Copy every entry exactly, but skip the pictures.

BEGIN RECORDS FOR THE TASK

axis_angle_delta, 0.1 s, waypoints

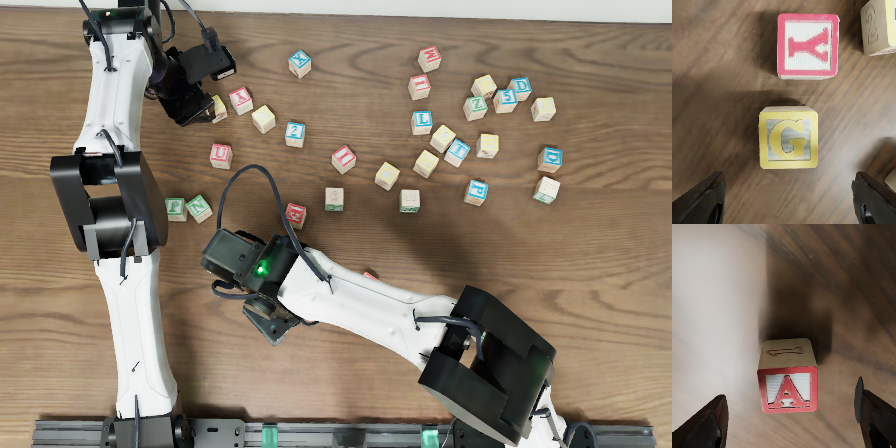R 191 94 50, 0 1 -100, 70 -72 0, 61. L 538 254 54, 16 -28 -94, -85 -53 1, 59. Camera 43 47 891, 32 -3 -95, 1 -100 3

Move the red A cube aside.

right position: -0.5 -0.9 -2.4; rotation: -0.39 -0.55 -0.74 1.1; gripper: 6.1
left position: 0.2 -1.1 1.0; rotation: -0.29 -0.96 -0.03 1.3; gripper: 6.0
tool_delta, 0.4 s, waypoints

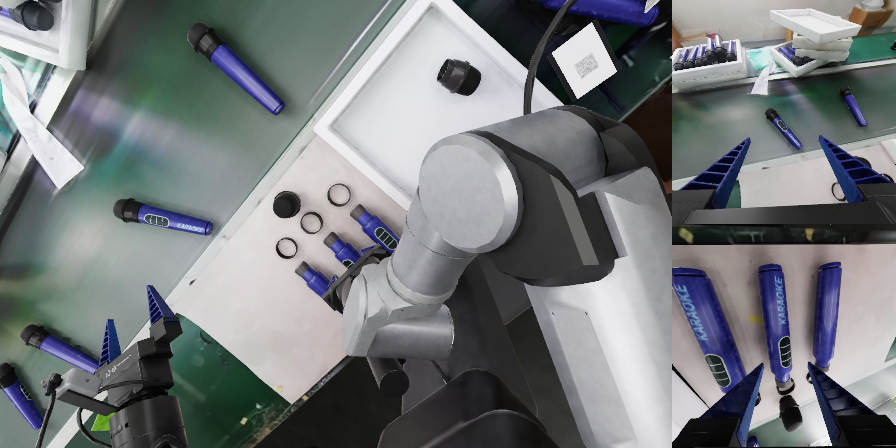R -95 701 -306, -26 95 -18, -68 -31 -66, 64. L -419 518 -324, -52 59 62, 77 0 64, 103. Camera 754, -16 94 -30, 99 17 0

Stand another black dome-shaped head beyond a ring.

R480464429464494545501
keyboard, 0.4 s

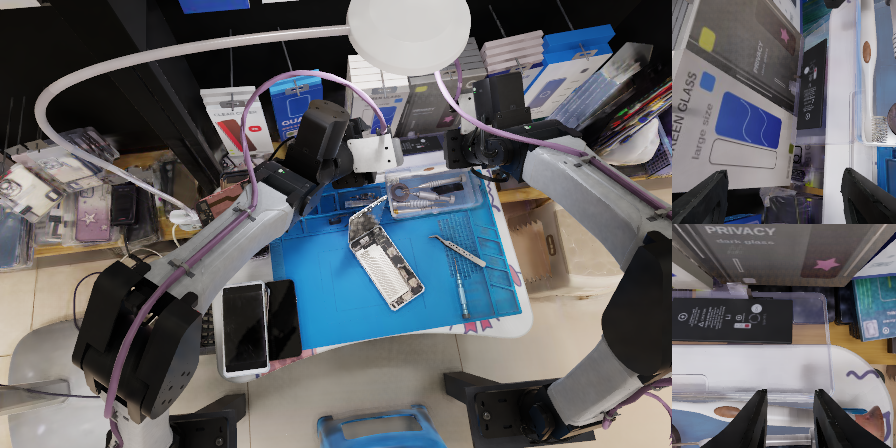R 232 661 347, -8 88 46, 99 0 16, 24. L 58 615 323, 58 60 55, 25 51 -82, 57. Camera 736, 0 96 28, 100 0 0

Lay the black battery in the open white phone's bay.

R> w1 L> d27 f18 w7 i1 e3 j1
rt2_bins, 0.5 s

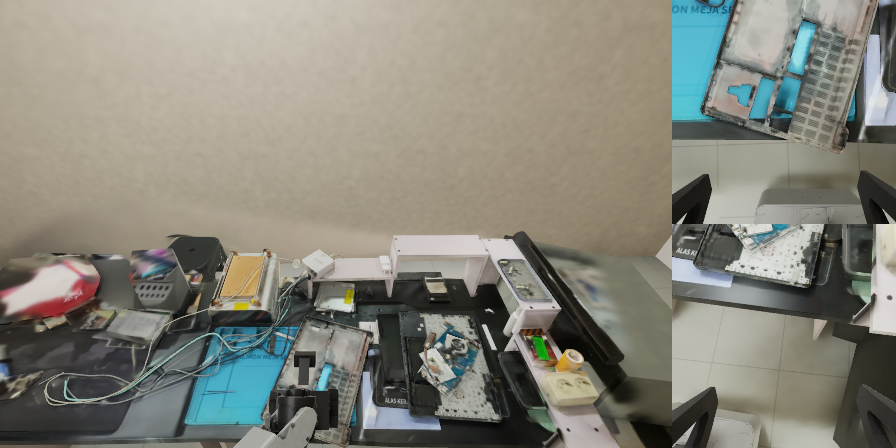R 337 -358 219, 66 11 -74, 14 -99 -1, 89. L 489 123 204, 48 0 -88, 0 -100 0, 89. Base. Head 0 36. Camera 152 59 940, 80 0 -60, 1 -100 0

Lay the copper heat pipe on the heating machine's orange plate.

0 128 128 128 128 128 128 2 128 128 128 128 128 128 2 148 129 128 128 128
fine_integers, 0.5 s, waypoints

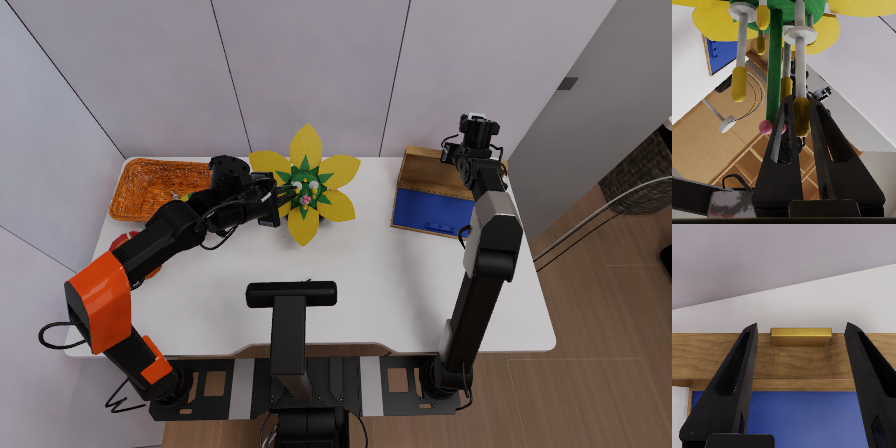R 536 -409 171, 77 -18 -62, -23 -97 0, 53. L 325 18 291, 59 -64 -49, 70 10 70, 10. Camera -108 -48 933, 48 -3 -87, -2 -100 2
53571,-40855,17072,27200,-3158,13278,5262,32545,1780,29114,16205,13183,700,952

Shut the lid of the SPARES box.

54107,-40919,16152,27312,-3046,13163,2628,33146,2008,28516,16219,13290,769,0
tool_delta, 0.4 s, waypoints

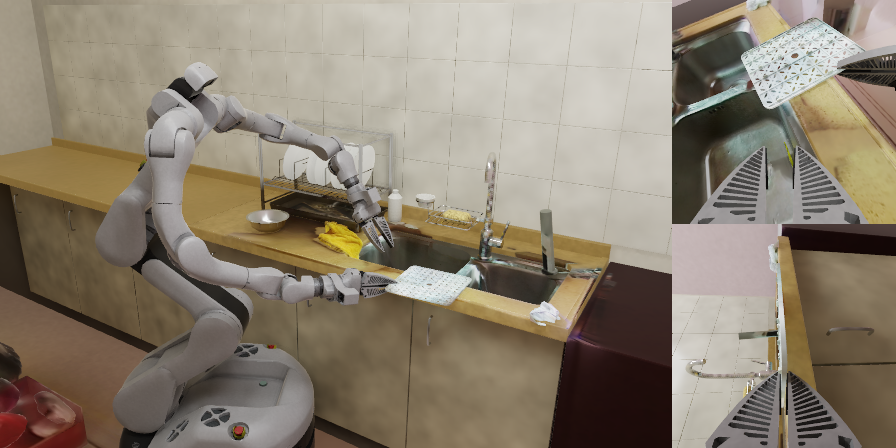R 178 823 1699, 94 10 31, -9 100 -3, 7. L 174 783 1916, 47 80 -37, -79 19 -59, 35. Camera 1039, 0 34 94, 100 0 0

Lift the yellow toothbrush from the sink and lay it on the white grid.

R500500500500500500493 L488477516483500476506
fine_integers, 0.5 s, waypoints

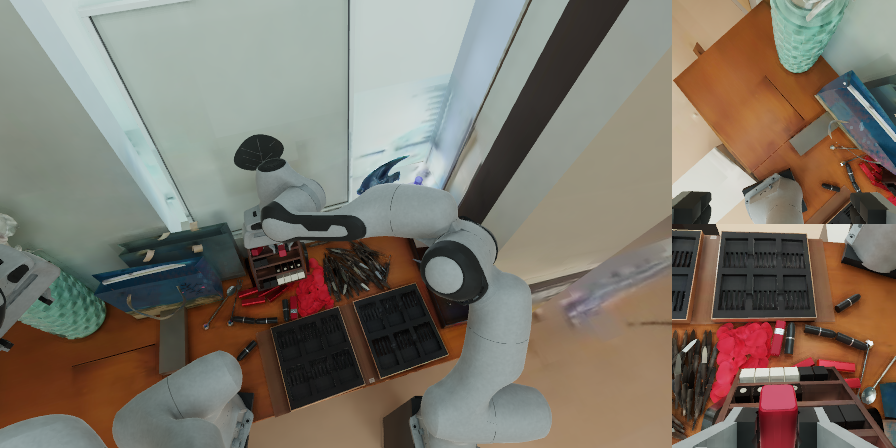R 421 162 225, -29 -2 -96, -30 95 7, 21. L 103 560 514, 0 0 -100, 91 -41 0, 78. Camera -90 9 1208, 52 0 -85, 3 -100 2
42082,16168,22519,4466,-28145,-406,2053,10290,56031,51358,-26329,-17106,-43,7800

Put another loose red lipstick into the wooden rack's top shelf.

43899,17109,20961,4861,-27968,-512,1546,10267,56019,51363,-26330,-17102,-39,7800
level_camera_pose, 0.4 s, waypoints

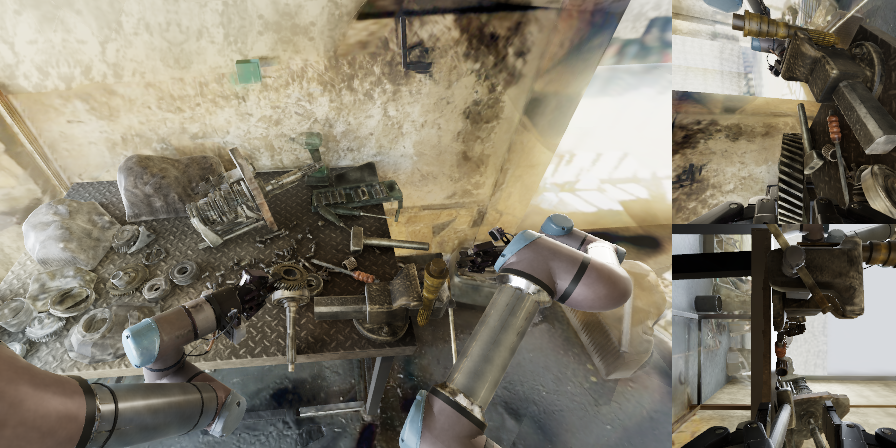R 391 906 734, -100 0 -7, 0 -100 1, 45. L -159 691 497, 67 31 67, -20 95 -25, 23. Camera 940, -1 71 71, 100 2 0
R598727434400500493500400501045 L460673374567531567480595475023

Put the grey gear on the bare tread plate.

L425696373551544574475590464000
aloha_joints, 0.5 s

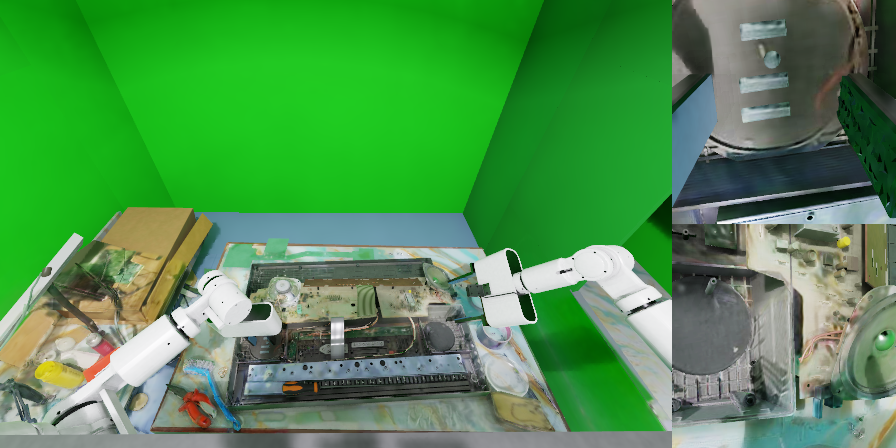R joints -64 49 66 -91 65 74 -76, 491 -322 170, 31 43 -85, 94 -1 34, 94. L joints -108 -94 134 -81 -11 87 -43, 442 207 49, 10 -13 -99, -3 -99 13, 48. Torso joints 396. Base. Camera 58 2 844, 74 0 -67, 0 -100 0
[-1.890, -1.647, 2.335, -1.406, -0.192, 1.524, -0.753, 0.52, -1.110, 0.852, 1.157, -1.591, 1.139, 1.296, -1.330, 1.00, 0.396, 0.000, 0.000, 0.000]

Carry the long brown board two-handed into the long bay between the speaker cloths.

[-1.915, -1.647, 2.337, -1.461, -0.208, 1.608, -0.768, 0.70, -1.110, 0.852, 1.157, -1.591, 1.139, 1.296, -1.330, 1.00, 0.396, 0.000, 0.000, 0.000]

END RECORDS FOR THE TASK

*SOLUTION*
axis_angle_delta, 0.1 s, waypoints

R 191 94 50, 0 1 -100, 70 -72 0, 61. L 538 254 54, 16 -28 -94, -85 -53 1, 59. Camera 43 47 891, 32 -3 -95, 1 -100 3

Move the red A cube aside.

right position: -0.5 -0.9 -2.4; rotation: -0.39 -0.55 -0.74 1.1; gripper: 6.1
left position: 0.2 -1.1 1.0; rotation: -0.29 -0.96 -0.03 1.3; gripper: 6.0
tool_delta, 0.4 s, waypoints

R -95 701 -306, -26 95 -18, -68 -31 -66, 64. L -419 518 -324, -52 59 62, 77 0 64, 103. Camera 754, -16 94 -30, 99 17 0

Stand another black dome-shaped head beyond a ring.

R480464429464494545501
keyboard, 0.4 s

R 232 661 347, -8 88 46, 99 0 16, 24. L 58 615 323, 58 60 55, 25 51 -82, 57. Camera 736, 0 96 28, 100 0 0

Lay the black battery in the open white phone's bay.

R> w1 L> d27 f18 w7 i1 e3 j1
rt2_bins, 0.5 s

R 337 -358 219, 66 11 -74, 14 -99 -1, 89. L 489 123 204, 48 0 -88, 0 -100 0, 89. Base. Head 0 36. Camera 152 59 940, 80 0 -60, 1 -100 0

Lay the copper heat pipe on the heating machine's orange plate.

0 128 128 128 128 128 128 2 128 128 128 128 128 128 2 148 129 128 128 128
fine_integers, 0.5 s, waypoints

R 536 -409 171, 77 -18 -62, -23 -97 0, 53. L 325 18 291, 59 -64 -49, 70 10 70, 10. Camera -108 -48 933, 48 -3 -87, -2 -100 2
53571,-40855,17072,27200,-3158,13278,5262,32545,1780,29114,16205,13183,700,952

Shut the lid of the SPARES box.

54107,-40919,16152,27312,-3046,13163,2628,33146,2008,28516,16219,13290,769,0
tool_delta, 0.4 s, waypoints

R 178 823 1699, 94 10 31, -9 100 -3, 7. L 174 783 1916, 47 80 -37, -79 19 -59, 35. Camera 1039, 0 34 94, 100 0 0

Lift the yellow toothbrush from the sink and lay it on the white grid.

R500500500500500500493 L488477516483500476506
fine_integers, 0.5 s, waypoints

R 421 162 225, -29 -2 -96, -30 95 7, 21. L 103 560 514, 0 0 -100, 91 -41 0, 78. Camera -90 9 1208, 52 0 -85, 3 -100 2
42082,16168,22519,4466,-28145,-406,2053,10290,56031,51358,-26329,-17106,-43,7800

Put another loose red lipstick into the wooden rack's top shelf.

43899,17109,20961,4861,-27968,-512,1546,10267,56019,51363,-26330,-17102,-39,7800
level_camera_pose, 0.4 s, waypoints

R 391 906 734, -100 0 -7, 0 -100 1, 45. L -159 691 497, 67 31 67, -20 95 -25, 23. Camera 940, -1 71 71, 100 2 0
R598727434400500493500400501045 L460673374567531567480595475023

Put the grey gear on the bare tread plate.

L425696373551544574475590464000
aloha_joints, 0.5 s

R joints -64 49 66 -91 65 74 -76, 491 -322 170, 31 43 -85, 94 -1 34, 94. L joints -108 -94 134 -81 -11 87 -43, 442 207 49, 10 -13 -99, -3 -99 13, 48. Torso joints 396. Base. Camera 58 2 844, 74 0 -67, 0 -100 0
[-1.890, -1.647, 2.335, -1.406, -0.192, 1.524, -0.753, 0.52, -1.110, 0.852, 1.157, -1.591, 1.139, 1.296, -1.330, 1.00, 0.396, 0.000, 0.000, 0.000]

Carry the long brown board two-handed into the long bay between the speaker cloths.

[-1.915, -1.647, 2.337, -1.461, -0.208, 1.608, -0.768, 0.70, -1.110, 0.852, 1.157, -1.591, 1.139, 1.296, -1.330, 1.00, 0.396, 0.000, 0.000, 0.000]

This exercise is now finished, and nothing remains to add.